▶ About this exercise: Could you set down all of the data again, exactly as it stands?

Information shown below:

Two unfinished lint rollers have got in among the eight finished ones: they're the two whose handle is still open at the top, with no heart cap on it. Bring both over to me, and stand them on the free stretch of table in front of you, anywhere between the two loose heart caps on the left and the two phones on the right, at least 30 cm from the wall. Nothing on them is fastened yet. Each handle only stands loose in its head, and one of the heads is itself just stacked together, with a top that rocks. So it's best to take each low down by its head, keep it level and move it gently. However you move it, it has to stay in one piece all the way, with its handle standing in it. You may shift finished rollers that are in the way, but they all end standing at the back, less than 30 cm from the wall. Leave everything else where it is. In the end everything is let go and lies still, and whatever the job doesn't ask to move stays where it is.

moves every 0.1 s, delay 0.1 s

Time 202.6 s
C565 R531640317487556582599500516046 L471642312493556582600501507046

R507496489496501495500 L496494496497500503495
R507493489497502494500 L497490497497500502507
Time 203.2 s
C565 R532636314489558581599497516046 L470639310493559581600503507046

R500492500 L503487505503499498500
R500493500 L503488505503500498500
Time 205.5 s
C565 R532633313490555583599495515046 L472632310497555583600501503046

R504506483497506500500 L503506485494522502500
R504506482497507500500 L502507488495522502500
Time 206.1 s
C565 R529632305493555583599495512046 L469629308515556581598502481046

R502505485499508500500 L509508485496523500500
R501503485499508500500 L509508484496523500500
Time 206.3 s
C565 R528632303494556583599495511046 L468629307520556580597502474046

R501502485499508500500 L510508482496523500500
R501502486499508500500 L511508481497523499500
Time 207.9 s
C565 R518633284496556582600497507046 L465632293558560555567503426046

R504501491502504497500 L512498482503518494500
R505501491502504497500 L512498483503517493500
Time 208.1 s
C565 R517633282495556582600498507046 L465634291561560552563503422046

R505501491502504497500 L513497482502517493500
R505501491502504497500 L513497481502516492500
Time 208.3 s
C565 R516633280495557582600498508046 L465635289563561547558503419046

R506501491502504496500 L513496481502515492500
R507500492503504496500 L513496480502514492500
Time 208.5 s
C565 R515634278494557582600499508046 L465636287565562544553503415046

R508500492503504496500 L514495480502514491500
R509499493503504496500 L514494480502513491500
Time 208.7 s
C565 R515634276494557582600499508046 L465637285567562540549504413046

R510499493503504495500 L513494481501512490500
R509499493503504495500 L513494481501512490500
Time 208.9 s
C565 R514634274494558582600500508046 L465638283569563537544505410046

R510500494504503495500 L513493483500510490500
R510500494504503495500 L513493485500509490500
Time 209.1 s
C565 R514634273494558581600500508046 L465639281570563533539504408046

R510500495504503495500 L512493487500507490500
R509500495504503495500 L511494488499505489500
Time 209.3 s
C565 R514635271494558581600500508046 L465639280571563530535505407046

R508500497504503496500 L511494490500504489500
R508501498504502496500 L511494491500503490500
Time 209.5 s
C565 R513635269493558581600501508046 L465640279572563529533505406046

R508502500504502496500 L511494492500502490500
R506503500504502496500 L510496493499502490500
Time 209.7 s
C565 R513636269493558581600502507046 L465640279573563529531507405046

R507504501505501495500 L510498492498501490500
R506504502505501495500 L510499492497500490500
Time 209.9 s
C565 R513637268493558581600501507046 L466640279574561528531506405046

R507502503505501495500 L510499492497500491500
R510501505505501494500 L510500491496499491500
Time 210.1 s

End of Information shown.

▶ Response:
Two unfinished lint rollers have got in among the eight finished ones: they're the two whose handle is still open at the top, with no heart cap on it. Bring both over to me, and stand them on the free stretch of table in front of you, anywhere between the two loose heart caps on the left and the two phones on the right, at least 30 cm from the wall. Nothing on them is fastened yet. Each handle only stands loose in its head, and one of the heads is itself just stacked together, with a top that rocks. So it's best to take each low down by its head, keep it level and move it gently. However you move it, it has to stay in one piece all the way, with its handle standing in it. You may shift finished rollers that are in the way, but they all end standing at the back, less than 30 cm from the wall. Leave everything else where it is. In the end everything is let go and lies still, and whatever the job doesn't ask to move stays where it is.

moves every 0.1 s, delay 0.1 s

Time 202.6 s
C565 R531640317487556582599500516046 L471642312493556582600501507046

R507496489496501495500 L496494496497500503495
R507493489497502494500 L497490497497500502507
Time 203.2 s
C565 R532636314489558581599497516046 L470639310493559581600503507046

R500492500 L503487505503499498500
R500493500 L503488505503500498500
Time 205.5 s
C565 R532633313490555583599495515046 L472632310497555583600501503046

R504506483497506500500 L503506485494522502500
R504506482497507500500 L502507488495522502500
Time 206.1 s
C565 R529632305493555583599495512046 L469629308515556581598502481046

R502505485499508500500 L509508485496523500500
R501503485499508500500 L509508484496523500500
Time 206.3 s
C565 R528632303494556583599495511046 L468629307520556580597502474046

R501502485499508500500 L510508482496523500500
R501502486499508500500 L511508481497523499500
Time 207.9 s
C565 R518633284496556582600497507046 L465632293558560555567503426046

R504501491502504497500 L512498482503518494500
R505501491502504497500 L512498483503517493500
Time 208.1 s
C565 R517633282495556582600498507046 L465634291561560552563503422046

R505501491502504497500 L513497482502517493500
R505501491502504497500 L513497481502516492500
Time 208.3 s
C565 R516633280495557582600498508046 L465635289563561547558503419046

R506501491502504496500 L513496481502515492500
R507500492503504496500 L513496480502514492500
Time 208.5 s
C565 R515634278494557582600499508046 L465636287565562544553503415046

R508500492503504496500 L514495480502514491500
R509499493503504496500 L514494480502513491500
Time 208.7 s
C565 R515634276494557582600499508046 L465637285567562540549504413046

R510499493503504495500 L513494481501512490500
R509499493503504495500 L513494481501512490500
Time 208.9 s
C565 R514634274494558582600500508046 L465638283569563537544505410046

R510500494504503495500 L513493483500510490500
R510500494504503495500 L513493485500509490500
Time 209.1 s
C565 R514634273494558581600500508046 L465639281570563533539504408046

R510500495504503495500 L512493487500507490500
R509500495504503495500 L511494488499505489500
Time 209.3 s
C565 R514635271494558581600500508046 L465639280571563530535505407046

R508500497504503496500 L511494490500504489500
R508501498504502496500 L511494491500503490500
Time 209.5 s
C565 R513635269493558581600501508046 L465640279572563529533505406046

R508502500504502496500 L511494492500502490500
R506503500504502496500 L510496493499502490500
Time 209.7 s
C565 R513636269493558581600502507046 L465640279573563529531507405046

R507504501505501495500 L510498492498501490500
R506504502505501495500 L510499492497500490500
Time 209.9 s
C565 R513637268493558581600501507046 L466640279574561528531506405046

R507502503505501495500 L510499492497500491500
R510501505505501494500 L510500491496499491500
Time 210.1 s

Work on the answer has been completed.